What of the inherent bond between parent and child, then? Is there one? When I first started talking to a half brother that I’d hardly met before, it was a bit surreal- after all, I’d grown up largely void of a sense of family. Yet, he looked similar to me, and even had some correlating mannerisms and sense of humor. However, I consider the bond that I’ve built and am building with him to be largely on a personal basis. For me he is more a brother in the sense of what we share in common and who he is as a person than the (half) blood relation. To me, the personal relationship is the only kind that really counts.
Of course, everyone has their own sense of what a family is in terms of their experiences, so what seems perfectly logical to me may well seem ridiculous to someone else. Yet, I would insist that this is just more proof for the case of family as personal relationship rather than genetic bond. The fact that people can construct their various social boundaries along their own fault lines so to speak is a testament to the flexible nature of personal bonds.
Ultimately, all of our social structures- from family to authority figures to what is appropriate in public and so on -are determined by our society and, at least internally, by ourselves. They only seem so concrete because these standards and perspectives are maintained. This is proven in how people from different cultures will have different overall views on what a family is, how it should be maintained, what the hierarchy is, etc.
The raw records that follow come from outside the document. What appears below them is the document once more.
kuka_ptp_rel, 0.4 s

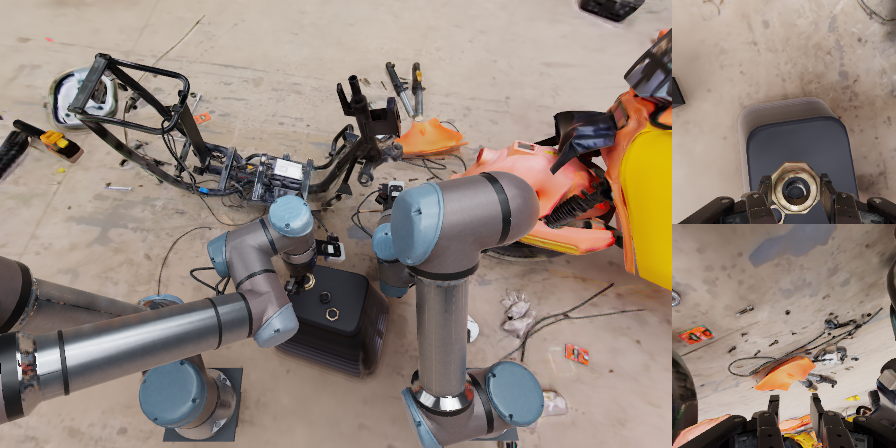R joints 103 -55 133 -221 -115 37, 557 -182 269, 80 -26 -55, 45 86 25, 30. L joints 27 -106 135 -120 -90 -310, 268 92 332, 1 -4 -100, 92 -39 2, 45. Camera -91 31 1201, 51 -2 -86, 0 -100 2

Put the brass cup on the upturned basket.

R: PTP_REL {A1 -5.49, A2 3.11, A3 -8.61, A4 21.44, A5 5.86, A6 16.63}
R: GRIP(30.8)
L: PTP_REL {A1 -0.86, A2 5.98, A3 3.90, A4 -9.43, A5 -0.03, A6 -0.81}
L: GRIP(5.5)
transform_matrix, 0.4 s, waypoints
The good news about this is that, once you understand that you decide who your family is and that you don’t need to maintain the standard societal structure, the double standards disappear. If your cousins have always been terrible people and you’ve never felt any bond with them, you’re no longer bound by some secret, invisible chain to take care of and look out for them.
Of course, other people may not feel this way. In fact, those who decide to redefine their familial boundaries often experience harsh criticism and push back from those in their lives with more traditional views. As would be expected, this is mostly significantly the case with their genetic relatives.
However, once you realize that you are free to determine what connections you have with who, your only need to conform to others’ expectations is for practical considerations. Teenagers and those who live with their parents are the most restricted in this regard. Once you’re independent, though, it’s really up to you how much to inconvenience yourself in the name of pleasing others.
Assuming you’re prepared and practically able to reshape these personal boundaries, it gives you a great sense of empowerment and independence. Abusive relatives no longer have the “right” to act however they want towards you because now their relationship with you is just as subject to being terminated as with anyone else. Defeating this sense of self-entitlement can, for some, be incredibly liberating.
It’s ironic that the very same saying most have associated with the “blood is family” mentality- that being “blood is thicker than water” is actually an out of context snippet of the original saying, “The blood of the covenant is thicker than the water of the womb.” You decide who your family is, and while you may decide to redefine a relationship with someone who is physically your parent as a friend, you can also give someone who has been there for you time and again the well-deserved title that so many others arbitrarily hold simply because they happened to be a member of the same genetic tree as you. Honor and cherish those who have proven themselves worth it; you won’t find many.